Vanguard printed a list of the grievance of the strikers, which include “non-implementation of the consolidated health workers salary in line with the NDDC states, non-restoration of call duty, shift duty and rural posting allowances to health workers in the local government areas.

“Others are the demand on government to stop the delay in releasing the 2008 promotion; implementation of the 22 percent salary increase to health workers as approved by the Federal Government since 2001; improvement of the poor infrastructure and inadequate equipment in government hospitals, and lack of current reference materials in state owned hospitals.”

Nigerian tanker-drivers’ strike called off

An all-out strike of Nigerian petrol-tanker drivers was suspended on April 20 after four days. The chairman of the National Union of Petrol and Natural Gas workers (NUPENG) at Orile-Iganmu Terminal, Patrick Onwubuke, told USANext that the action was linked to a clash between tanker drivers and officials of the Lagos State Traffic Management Authority (LSTMA), “coupled with the shooting of a tanker driver by a naval officer at MRS fuel depot at Tin Can, Apapa, on Friday”. 

Onwubuke explained the problems faced by drivers: “A vehicle can break down anywhere; it may not be the fault of the driver but these LASTMA guys come and tow the vehicle without listening to reason.
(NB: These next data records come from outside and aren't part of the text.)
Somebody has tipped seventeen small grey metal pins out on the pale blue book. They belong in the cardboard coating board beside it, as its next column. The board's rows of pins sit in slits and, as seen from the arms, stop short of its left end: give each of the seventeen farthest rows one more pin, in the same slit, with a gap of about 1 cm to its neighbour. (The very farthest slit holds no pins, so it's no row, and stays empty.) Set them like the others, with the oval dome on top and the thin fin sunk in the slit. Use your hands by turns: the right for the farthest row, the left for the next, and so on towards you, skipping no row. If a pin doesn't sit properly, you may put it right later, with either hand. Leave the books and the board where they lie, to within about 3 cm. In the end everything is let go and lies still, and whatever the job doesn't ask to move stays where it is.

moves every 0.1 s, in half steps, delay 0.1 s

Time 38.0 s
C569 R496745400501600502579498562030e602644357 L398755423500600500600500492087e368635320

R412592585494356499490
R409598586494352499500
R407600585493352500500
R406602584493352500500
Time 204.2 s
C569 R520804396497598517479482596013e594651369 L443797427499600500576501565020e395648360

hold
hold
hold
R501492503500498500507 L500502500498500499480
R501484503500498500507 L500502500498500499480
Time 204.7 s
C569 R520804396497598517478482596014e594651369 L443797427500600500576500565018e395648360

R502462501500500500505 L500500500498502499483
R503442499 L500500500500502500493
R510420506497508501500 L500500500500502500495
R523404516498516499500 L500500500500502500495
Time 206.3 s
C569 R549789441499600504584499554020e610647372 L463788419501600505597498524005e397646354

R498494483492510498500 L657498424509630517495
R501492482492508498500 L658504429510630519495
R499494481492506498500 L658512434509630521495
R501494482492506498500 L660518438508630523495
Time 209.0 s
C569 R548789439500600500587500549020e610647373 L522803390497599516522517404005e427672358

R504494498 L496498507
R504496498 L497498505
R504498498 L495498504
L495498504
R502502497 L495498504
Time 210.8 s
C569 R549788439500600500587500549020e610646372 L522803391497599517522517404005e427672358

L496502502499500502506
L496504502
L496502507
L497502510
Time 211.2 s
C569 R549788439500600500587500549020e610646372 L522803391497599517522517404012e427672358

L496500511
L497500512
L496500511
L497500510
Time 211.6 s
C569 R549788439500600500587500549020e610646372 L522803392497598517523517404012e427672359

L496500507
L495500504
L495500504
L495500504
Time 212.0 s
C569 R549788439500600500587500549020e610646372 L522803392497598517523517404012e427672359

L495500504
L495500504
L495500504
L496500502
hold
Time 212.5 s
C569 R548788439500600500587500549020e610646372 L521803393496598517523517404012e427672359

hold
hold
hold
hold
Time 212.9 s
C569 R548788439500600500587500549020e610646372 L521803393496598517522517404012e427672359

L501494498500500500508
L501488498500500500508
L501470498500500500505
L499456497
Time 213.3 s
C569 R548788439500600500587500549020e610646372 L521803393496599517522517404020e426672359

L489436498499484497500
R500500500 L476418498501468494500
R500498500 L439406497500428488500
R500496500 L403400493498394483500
NUPENG has been complaining bitterly over this.” 

He added that the punishment meted out to them is not commensurate with their offence. “How can you tell a tanker driver to pay N250,000 ($US1,702)?”

Twenty-seven tankers were impounded by LASTMA during the action. The Nigerian National Petroleum Corporation had to pay out a N2.7million ($US18,336) fine to secure the release of the vehicles so that petrol deliveries could be resumed.